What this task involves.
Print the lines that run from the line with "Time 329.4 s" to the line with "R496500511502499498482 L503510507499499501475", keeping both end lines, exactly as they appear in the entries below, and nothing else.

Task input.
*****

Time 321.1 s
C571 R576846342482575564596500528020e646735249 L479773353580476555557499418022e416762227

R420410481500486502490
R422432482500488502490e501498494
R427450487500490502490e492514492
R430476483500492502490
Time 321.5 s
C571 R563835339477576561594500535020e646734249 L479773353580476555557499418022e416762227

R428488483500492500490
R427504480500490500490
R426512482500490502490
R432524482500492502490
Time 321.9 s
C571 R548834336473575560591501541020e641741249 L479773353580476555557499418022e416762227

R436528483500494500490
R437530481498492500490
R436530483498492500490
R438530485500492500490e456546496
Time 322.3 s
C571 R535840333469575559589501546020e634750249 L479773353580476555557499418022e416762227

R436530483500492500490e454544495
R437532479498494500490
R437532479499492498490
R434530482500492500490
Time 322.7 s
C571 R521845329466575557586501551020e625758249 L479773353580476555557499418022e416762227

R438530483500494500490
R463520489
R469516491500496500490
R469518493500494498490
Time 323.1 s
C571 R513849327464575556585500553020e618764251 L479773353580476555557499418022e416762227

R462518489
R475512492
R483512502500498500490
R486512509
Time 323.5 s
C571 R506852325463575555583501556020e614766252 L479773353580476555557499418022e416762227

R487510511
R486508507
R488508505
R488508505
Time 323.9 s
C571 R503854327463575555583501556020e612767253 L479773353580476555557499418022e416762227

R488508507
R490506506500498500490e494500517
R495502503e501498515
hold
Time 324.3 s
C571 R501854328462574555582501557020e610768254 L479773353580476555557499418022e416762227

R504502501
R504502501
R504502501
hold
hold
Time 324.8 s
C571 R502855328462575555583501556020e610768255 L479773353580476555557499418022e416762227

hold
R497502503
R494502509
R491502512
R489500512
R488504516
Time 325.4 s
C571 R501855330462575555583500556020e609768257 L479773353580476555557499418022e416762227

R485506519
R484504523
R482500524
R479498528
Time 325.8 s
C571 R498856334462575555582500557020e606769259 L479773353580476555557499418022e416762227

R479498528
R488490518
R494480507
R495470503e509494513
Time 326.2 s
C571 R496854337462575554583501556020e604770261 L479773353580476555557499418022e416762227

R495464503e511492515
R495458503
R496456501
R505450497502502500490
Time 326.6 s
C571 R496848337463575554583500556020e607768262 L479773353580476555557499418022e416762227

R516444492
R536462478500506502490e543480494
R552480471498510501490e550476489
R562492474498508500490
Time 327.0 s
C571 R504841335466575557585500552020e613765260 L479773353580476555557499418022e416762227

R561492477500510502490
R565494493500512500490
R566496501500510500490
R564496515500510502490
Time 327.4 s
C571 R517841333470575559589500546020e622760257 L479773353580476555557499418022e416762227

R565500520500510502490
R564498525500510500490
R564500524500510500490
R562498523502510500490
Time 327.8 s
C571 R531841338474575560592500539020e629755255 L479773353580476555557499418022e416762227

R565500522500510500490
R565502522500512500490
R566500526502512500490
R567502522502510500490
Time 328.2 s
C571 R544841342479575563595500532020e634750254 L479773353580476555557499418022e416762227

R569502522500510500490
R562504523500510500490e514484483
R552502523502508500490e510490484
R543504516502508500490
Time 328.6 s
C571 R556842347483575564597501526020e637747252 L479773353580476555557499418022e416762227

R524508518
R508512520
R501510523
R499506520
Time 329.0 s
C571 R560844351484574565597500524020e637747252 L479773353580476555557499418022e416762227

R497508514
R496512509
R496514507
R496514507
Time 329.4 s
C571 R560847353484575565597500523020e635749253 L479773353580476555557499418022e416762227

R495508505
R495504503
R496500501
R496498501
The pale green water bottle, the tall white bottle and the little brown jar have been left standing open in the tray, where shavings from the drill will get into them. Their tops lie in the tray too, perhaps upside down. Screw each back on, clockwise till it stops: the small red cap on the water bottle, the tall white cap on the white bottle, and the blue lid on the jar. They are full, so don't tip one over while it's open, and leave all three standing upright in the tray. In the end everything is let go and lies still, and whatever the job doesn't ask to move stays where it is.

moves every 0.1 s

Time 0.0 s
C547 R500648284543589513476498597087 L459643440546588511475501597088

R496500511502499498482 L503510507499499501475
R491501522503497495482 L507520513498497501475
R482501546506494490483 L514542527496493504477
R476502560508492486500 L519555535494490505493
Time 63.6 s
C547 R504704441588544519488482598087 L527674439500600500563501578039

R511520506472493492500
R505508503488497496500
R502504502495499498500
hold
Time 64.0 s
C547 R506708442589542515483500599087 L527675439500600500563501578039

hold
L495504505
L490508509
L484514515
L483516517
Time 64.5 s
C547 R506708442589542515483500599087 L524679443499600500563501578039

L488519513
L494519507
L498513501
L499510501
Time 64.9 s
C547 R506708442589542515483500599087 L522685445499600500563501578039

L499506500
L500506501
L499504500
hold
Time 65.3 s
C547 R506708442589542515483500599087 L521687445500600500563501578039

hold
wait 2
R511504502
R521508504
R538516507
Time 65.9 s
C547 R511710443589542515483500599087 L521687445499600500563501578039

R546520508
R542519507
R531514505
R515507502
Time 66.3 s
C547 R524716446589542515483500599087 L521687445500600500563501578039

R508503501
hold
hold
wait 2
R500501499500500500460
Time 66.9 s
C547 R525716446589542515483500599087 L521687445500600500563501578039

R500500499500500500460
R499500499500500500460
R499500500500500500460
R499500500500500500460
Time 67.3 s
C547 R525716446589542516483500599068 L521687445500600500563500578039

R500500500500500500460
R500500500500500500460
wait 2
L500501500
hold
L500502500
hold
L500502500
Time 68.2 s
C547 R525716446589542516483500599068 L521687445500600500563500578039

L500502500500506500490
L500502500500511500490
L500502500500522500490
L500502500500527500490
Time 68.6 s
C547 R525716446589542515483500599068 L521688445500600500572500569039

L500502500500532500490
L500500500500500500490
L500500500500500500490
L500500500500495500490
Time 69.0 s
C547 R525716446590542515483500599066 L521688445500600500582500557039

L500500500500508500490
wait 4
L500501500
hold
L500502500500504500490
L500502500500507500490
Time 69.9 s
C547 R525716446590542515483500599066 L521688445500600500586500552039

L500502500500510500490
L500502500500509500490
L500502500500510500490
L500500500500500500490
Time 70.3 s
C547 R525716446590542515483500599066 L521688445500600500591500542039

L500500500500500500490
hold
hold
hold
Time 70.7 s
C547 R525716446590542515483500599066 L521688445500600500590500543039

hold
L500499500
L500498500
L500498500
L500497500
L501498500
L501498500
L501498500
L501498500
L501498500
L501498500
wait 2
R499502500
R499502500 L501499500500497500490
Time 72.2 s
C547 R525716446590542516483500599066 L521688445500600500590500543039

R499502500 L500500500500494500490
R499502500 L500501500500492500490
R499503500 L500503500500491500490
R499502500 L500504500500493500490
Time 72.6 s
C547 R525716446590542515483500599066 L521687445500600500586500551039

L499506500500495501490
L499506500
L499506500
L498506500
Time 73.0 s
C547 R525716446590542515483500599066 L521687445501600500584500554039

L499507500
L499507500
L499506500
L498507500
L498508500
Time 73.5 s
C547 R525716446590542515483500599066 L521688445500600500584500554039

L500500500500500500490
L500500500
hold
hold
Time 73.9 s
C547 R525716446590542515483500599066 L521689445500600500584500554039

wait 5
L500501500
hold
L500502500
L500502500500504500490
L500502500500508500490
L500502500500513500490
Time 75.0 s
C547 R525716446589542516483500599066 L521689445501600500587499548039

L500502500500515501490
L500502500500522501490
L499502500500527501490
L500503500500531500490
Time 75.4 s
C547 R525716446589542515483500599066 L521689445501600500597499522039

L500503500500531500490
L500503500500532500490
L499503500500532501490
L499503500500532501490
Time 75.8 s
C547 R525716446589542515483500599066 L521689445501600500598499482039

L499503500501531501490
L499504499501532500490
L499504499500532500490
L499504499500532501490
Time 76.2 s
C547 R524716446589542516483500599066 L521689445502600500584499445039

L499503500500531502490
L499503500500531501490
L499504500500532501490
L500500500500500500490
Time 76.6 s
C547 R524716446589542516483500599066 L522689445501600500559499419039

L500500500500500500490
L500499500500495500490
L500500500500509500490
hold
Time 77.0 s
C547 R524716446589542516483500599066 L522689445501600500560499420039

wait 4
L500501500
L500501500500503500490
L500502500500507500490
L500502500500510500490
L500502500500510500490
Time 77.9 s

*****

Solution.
Time 329.4 s
C571 R560847353484575565597500523020e635749253 L479773353580476555557499418022e416762227

R495508505
R495504503
R496500501
R496498501
The pale green water bottle, the tall white bottle and the little brown jar have been left standing open in the tray, where shavings from the drill will get into them. Their tops lie in the tray too, perhaps upside down. Screw each back on, clockwise till it stops: the small red cap on the water bottle, the tall white cap on the white bottle, and the blue lid on the jar. They are full, so don't tip one over while it's open, and leave all three standing upright in the tray. In the end everything is let go and lies still, and whatever the job doesn't ask to move stays where it is.

moves every 0.1 s

Time 0.0 s
C547 R500648284543589513476498597087 L459643440546588511475501597088

R496500511502499498482 L503510507499499501475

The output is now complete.